Honor the Treaties: Cherokee Freedmen Complicate Native Rights Mantra
It was Monday, May 5 when news began to spread that Indian country had lost one of its greatest treaty rights activists, Billy Frank Jr. The 83 year-old died that day along the Nisqually River where he had fought so tirelessly to defend the right to hunt and fish along its shores, four decades earlier. Today, Pacific Northwest tribes enjoy a stable economy buttressed from the salmon harvest—a payoff in large part due to Frank’s devotion to uphold a promise the federal government made to the region’s tribes in the mid-1850s. In a 2007 interview, Frank told me of his activism, “Treaties were what it was all about.”
For those who know anything about Native Americans in this country, most are aware that the treaties they signed with the United States is what sets Native peoples apart from other ethnicities in the country. Yet, with so many of these historic pacts broken over time, it’s no surprise then that a popular mantra among Native American rights groups has been to “Honor the Treaties.”
And so it has been with great wonderment to witness the decades-long drama unfold about the Cherokee freedmen, a class of African-American citizenry in the Cherokee Nation of Oklahoma who risk losing their place in the tribe despite an 1866 treaty that promised their ancestors otherwise.
On the very day of Frank’s passing, a senior federal district judge in Washington, D.C. heard what could be final arguments in the case, Cherokee Nation vs. Nash, et al, litigation that has cost the Cherokee Nation millions of dollars in a fight to keep the freedmen out of the tribe.
The case, is a culmination of 11 years of legal wrangling involving multiple lawsuits, argued in a variety of venues, now pared down into one single and significant lawsuit. It means Vann vs. the Department of the Interior, the first complaint filed in this dispute back in 2002, has been eliminated.
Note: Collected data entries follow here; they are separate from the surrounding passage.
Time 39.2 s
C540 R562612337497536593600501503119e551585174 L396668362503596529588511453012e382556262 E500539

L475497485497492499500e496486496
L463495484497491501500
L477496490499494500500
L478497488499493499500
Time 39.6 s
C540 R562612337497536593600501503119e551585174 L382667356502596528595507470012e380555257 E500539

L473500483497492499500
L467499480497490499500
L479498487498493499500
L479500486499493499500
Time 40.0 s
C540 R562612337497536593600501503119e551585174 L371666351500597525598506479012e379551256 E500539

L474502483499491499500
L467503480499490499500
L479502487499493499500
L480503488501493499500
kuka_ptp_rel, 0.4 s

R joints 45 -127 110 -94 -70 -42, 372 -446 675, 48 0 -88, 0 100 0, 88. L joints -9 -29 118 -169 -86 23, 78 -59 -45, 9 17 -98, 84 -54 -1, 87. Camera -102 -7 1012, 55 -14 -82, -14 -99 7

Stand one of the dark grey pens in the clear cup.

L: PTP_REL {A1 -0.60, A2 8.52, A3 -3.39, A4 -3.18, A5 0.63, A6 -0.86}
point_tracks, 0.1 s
Historically, the Cherokee freedmen were former African slaves of wealthy Cherokee masters. They were held in bondage beginning in the early 19th century until the end of the Civil War. In that time, the tribe enacted and enforced a series of slave codes, and when it came to defend chattel slavery, it fought on the side of the Confederacy. Cherokee Brigadier General Stand Watie was the last in the field to accept defeat. As a result of losing this battle, the tribe begrudgingly signed the Treaty of 1866, freeing its slaves, and promising them and “their descendants, all the rights of Native Cherokees.”